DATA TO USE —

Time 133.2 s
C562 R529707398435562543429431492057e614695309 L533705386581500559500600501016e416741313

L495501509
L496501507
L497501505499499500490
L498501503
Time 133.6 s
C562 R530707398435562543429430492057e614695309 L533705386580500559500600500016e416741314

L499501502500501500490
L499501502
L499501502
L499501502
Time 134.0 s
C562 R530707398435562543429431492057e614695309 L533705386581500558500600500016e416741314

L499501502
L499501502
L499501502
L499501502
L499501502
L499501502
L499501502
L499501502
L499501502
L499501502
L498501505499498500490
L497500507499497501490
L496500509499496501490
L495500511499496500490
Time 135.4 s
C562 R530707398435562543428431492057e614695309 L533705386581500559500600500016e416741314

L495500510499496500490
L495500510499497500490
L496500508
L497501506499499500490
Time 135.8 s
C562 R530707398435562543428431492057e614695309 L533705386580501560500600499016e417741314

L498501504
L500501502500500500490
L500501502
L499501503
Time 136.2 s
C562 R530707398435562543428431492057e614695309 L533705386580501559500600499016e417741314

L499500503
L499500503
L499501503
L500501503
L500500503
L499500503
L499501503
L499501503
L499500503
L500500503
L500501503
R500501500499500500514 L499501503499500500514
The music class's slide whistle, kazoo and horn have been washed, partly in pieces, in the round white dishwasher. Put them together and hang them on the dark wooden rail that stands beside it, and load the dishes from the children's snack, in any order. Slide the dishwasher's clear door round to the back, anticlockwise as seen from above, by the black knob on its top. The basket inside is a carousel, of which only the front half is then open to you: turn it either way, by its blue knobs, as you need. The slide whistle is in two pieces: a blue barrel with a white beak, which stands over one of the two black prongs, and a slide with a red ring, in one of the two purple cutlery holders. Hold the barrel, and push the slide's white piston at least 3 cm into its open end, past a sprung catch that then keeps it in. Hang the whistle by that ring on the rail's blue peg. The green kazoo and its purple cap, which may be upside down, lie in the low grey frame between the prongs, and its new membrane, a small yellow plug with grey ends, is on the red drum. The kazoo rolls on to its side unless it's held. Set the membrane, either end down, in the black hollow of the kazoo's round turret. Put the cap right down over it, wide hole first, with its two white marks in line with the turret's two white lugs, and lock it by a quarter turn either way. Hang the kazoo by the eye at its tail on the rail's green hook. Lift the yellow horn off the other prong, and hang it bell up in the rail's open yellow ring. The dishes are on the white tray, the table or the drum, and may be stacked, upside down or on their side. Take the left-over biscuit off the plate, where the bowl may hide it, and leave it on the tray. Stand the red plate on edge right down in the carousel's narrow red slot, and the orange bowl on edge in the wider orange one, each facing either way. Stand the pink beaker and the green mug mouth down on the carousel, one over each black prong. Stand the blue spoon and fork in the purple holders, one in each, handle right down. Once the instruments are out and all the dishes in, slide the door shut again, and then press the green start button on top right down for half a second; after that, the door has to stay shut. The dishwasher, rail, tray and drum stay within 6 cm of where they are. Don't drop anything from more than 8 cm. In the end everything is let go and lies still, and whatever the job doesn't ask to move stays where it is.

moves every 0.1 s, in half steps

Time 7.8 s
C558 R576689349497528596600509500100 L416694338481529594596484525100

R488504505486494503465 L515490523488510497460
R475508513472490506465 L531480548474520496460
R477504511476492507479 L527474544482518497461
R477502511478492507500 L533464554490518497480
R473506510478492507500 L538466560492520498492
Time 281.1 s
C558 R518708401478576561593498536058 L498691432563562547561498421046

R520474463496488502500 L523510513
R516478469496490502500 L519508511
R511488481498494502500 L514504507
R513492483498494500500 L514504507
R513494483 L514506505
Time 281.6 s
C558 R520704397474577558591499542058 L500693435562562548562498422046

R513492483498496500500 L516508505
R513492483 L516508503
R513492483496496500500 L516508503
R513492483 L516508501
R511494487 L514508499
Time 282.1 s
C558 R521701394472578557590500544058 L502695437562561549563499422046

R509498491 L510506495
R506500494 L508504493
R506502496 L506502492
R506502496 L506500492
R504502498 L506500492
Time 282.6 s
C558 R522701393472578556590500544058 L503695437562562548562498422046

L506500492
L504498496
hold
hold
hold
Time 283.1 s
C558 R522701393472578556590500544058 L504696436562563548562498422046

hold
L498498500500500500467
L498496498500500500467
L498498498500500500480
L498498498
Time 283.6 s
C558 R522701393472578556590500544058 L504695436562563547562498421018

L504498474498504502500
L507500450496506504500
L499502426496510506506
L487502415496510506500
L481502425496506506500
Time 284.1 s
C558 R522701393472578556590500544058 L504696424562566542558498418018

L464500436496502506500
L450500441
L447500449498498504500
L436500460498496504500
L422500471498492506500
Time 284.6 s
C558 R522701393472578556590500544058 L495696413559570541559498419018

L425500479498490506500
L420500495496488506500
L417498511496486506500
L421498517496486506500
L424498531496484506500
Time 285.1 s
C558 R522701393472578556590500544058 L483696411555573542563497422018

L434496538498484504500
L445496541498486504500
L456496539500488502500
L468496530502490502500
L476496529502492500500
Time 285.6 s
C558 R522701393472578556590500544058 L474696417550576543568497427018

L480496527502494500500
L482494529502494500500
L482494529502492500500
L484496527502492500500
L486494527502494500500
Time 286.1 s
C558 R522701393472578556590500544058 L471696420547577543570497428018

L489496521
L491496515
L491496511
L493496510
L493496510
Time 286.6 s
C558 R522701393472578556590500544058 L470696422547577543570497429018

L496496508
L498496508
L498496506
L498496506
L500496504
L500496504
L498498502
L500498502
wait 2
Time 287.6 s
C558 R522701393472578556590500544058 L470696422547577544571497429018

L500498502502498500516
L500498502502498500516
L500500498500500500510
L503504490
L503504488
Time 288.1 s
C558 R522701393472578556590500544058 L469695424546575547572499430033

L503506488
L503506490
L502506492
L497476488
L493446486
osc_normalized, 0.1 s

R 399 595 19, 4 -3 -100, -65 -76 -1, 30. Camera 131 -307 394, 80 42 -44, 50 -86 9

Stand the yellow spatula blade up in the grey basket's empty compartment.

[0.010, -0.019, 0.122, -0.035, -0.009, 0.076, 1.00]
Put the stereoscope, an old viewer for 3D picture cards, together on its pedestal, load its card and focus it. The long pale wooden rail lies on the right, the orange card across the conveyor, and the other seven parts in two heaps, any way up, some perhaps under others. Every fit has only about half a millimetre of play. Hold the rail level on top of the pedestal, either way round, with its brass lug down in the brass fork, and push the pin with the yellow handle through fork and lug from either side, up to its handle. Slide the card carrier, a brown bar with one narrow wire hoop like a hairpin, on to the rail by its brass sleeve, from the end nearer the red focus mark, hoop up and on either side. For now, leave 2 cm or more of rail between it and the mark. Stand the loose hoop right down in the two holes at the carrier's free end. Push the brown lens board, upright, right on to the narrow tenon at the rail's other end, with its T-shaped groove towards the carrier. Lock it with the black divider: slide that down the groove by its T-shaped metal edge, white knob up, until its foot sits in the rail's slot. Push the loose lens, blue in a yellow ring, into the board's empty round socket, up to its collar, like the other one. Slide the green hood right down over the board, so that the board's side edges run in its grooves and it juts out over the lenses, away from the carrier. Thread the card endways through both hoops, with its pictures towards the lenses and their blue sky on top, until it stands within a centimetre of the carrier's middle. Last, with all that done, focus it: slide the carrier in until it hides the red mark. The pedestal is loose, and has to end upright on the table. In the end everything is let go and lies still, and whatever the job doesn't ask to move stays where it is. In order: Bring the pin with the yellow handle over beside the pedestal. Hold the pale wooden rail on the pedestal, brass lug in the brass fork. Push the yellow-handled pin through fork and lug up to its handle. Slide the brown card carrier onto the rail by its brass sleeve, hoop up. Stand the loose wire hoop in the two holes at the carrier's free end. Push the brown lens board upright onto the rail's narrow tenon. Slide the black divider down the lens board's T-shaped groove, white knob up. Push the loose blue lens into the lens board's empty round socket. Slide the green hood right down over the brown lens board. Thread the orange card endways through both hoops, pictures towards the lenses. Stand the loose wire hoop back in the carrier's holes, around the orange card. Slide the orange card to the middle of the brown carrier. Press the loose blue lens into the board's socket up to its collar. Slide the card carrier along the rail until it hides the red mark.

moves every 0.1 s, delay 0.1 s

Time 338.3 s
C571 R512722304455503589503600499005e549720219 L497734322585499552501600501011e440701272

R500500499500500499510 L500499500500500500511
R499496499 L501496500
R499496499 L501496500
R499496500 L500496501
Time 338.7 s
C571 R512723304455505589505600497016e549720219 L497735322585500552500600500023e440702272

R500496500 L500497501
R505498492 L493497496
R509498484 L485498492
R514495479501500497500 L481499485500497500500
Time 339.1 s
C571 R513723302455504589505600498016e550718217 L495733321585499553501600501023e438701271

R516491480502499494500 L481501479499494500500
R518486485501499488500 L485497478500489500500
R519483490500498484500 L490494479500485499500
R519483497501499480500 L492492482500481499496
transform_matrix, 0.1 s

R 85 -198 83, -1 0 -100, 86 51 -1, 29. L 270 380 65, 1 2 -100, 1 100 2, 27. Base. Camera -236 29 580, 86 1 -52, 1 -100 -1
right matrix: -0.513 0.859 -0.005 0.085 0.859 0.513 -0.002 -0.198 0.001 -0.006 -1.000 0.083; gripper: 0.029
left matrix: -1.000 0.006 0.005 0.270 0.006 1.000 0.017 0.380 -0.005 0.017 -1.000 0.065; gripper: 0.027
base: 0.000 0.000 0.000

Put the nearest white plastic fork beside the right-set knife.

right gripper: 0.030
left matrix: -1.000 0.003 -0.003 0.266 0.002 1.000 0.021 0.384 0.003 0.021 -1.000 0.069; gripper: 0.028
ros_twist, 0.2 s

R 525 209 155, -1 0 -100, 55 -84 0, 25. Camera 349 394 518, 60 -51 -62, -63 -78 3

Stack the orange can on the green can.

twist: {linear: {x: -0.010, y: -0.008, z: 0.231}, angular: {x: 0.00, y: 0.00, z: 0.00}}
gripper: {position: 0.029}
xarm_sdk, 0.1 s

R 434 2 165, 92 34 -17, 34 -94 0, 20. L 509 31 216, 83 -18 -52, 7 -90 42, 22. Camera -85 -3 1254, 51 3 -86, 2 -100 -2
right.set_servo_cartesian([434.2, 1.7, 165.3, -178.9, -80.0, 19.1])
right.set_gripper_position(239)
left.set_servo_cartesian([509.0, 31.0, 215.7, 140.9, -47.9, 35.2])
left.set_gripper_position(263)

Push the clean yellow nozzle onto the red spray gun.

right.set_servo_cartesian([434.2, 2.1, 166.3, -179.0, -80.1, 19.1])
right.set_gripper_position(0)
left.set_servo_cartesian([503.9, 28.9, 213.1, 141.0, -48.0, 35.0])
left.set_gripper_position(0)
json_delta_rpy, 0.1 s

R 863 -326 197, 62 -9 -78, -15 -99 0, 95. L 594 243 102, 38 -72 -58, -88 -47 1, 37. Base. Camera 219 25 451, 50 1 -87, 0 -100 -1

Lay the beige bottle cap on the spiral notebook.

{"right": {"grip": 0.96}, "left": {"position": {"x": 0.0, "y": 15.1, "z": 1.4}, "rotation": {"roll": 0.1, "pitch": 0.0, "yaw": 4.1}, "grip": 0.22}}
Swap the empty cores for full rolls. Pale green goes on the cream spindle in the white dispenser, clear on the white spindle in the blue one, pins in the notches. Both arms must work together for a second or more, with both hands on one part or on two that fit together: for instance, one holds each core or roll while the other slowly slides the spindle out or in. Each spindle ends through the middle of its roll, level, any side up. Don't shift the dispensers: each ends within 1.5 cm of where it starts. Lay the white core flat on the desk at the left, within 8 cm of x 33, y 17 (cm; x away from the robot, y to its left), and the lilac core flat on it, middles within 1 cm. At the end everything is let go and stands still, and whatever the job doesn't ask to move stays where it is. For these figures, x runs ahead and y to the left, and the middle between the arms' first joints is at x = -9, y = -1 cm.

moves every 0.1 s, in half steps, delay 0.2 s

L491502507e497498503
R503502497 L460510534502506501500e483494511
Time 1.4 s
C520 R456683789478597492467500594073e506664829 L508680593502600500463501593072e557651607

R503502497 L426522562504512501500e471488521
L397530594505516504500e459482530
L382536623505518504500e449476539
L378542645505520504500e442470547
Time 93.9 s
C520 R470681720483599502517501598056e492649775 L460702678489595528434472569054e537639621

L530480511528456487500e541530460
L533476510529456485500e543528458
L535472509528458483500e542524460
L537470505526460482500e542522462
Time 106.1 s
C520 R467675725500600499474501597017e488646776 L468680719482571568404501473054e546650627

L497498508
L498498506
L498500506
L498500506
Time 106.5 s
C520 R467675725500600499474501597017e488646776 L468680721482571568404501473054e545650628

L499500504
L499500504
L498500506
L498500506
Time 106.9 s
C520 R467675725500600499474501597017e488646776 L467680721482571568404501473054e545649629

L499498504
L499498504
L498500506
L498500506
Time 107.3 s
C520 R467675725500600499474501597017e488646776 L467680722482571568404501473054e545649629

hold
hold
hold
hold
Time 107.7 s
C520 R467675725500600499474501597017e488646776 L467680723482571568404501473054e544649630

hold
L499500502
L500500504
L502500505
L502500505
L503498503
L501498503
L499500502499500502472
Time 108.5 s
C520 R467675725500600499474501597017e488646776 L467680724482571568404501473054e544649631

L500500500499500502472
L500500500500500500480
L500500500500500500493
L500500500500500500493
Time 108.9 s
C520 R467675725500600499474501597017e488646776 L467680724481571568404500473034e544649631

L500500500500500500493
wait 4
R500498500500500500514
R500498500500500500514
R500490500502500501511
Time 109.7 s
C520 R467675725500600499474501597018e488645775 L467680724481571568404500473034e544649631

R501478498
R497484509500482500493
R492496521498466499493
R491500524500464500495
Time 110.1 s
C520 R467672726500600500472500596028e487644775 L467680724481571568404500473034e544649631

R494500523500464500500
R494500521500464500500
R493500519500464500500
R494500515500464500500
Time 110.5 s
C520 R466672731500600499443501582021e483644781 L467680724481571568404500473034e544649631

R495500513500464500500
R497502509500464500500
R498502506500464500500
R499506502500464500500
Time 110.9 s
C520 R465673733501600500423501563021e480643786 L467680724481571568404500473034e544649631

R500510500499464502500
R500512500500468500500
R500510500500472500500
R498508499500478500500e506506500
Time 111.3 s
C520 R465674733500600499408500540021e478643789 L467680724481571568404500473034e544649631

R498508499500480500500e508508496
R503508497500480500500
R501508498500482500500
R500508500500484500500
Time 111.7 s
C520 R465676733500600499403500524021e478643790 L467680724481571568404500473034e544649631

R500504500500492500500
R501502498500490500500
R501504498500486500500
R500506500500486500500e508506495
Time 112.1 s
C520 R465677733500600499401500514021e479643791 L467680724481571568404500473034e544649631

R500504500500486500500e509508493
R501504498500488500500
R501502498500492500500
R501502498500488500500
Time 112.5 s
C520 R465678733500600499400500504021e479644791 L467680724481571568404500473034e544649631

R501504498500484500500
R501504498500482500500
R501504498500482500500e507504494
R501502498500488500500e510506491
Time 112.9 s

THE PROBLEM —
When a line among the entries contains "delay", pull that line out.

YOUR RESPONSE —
moves every 0.1 s, delay 0.1 s
moves every 0.1 s, in half steps, delay 0.2 s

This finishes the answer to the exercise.